The reasons we are often unaware of, or completely ignore our body’s messages, is we have forgotten this language. We deem those messages irrelevant to our busy grown up lives. Somewhere between elementary school and high school, most humans cease listening to their bodies and begin to live in their heads. Our culture and our role models (adults) usually reinforce the message that our mind is the master and carrier of the most important information. Often it is our poets; musicians, film directors, artists, creative types, etc., who are the holdouts staying connected to both languages, which is one reason we adore them so.
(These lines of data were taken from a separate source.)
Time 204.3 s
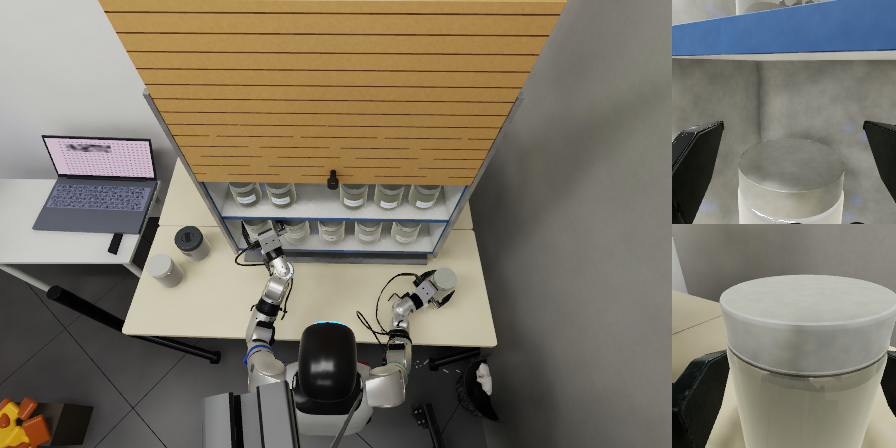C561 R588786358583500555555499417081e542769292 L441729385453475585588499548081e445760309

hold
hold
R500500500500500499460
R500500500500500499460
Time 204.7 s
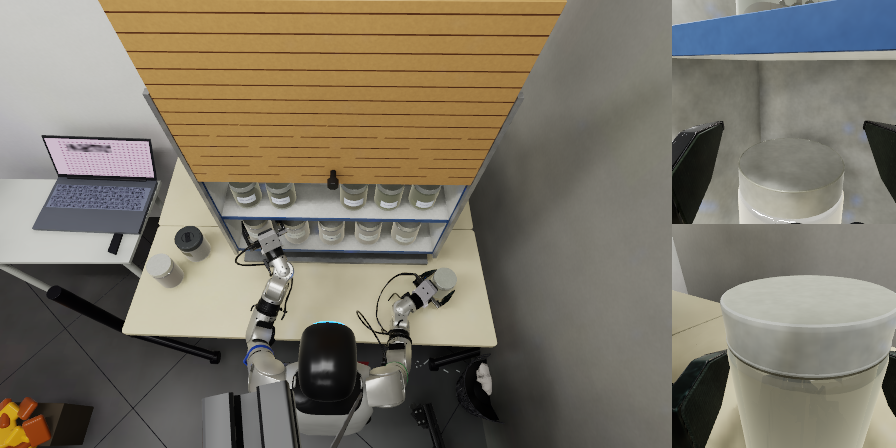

If a person lives in her mind a majority of the time, she will have trouble really experiencing her emotions because she is not truly inhabiting her body. Until the sensations get soooo big, she can’t ignore them anymore. This is one reason why people who spend lots of time in their heads obsessing and worrying, experience high levels of body anxiety. The body is a lot bigger than the mind, especially when it comes to the “negative” emotions. (Not because they are bad, but because they FEEL so bad.) Anger, fear, sadness, when you have tried to tamp them down and ignore them for too long, eventually they will surge out and blow up. When they do, it’s usually a mess. We rant at someone, or go into a deep depression, or have anxiety and panic attacks, to give a few examples. 
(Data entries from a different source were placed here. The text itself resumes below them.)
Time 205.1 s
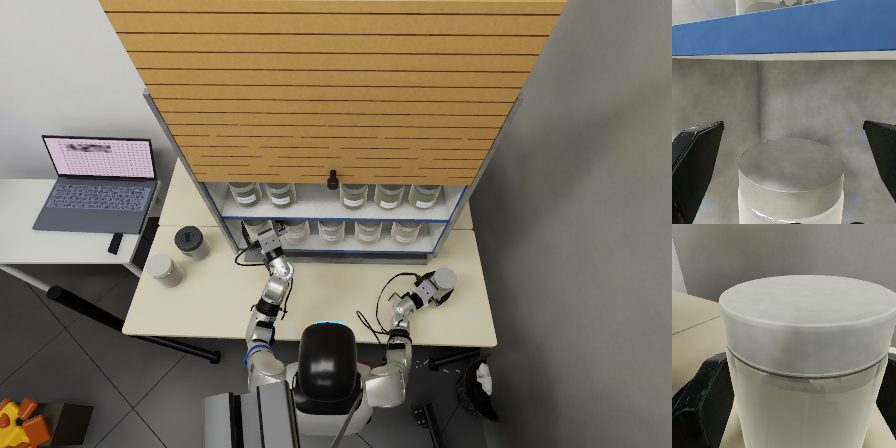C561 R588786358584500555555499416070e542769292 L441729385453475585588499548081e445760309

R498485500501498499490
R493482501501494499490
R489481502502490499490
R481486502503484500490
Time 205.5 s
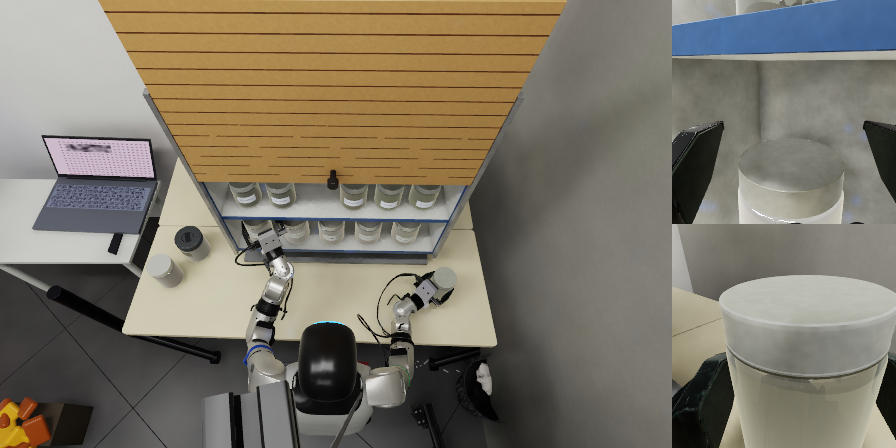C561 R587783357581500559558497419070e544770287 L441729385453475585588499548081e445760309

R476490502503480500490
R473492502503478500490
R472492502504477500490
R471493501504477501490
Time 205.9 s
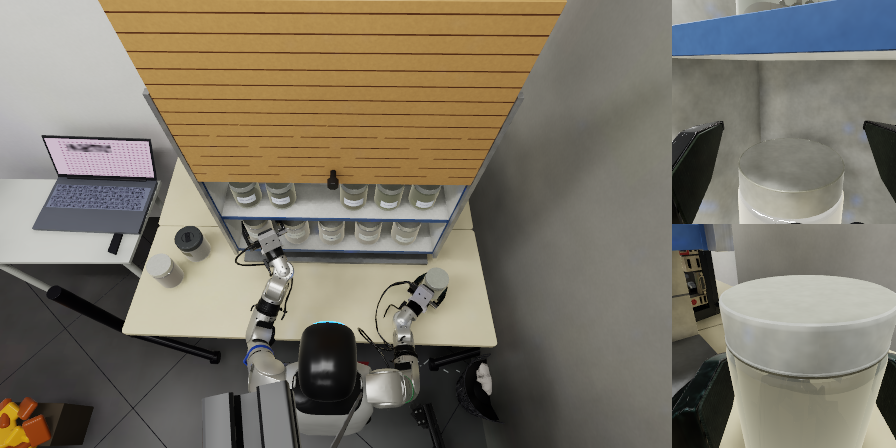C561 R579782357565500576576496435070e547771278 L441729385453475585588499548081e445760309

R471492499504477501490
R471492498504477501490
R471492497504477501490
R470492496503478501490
Next week I will publish Part two of this blog, sharing more about embodied, present, living and how to more easily deal with our emotional storms. Stay tuned!
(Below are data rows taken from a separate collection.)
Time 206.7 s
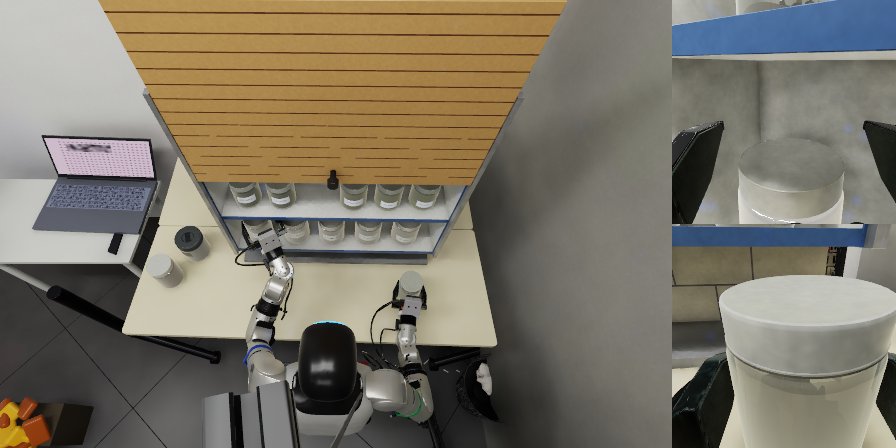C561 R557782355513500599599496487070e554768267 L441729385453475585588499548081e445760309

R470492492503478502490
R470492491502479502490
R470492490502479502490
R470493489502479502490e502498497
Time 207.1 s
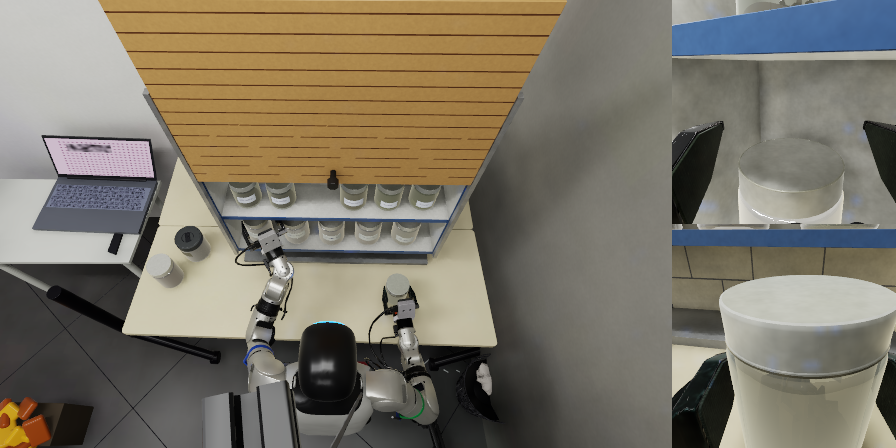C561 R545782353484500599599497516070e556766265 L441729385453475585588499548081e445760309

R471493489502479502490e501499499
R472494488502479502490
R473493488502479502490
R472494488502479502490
my lovely Aussie friends displaying two powerful emotions -joy and anger

Going Deeper;

1.) What emotions are you comfortable experiencing and which emotions are outlawed from your life? Do you resonate with the information that when we stuff and bury emotions for too long, they burst up and make a mess?

2.) Are you comfortable in your body? Can you listen to its language of sensation? What sensations are you currently most aware of?


4 thoughts on “Love & Anxiety #15: “To feel or not to feel….

  1. Wow. I has never thought about it like that. I so live in my head. Somedays I realize that I have begun to feel like a robot. That is no way to live. Other days I don’t realize what is going on I just sink into that depression with no ides why. Maybe I am living my life on auto pilot. Filling the spaces with lots if knowledge but missing out on the experiences. My body is craving more and when I don’t give it what it needs it gets “bummed”. So with all this said I will strive to LIVE my life more.

    1. Hi Desjmom: thanks for the honest comment. Most of us Americans live just the way you describe and wonder why we are not joyful and why we struggle with addictions. I wish you the very best in your striving to really live your life more. If you haven’t read my 14 former blogs, each one in this series is about this very subject and I try to give practical tips in each one. I hope they help. I hope you give your body the respect and attention it craves! Happy Loving!

      1. I will have to go back and read those. Your words really struck a nerve with me and I feel like I need to explore this more. How can I teach my kids about how to grow into healthy adults if I am not showing a good example. Thank you for your kind words.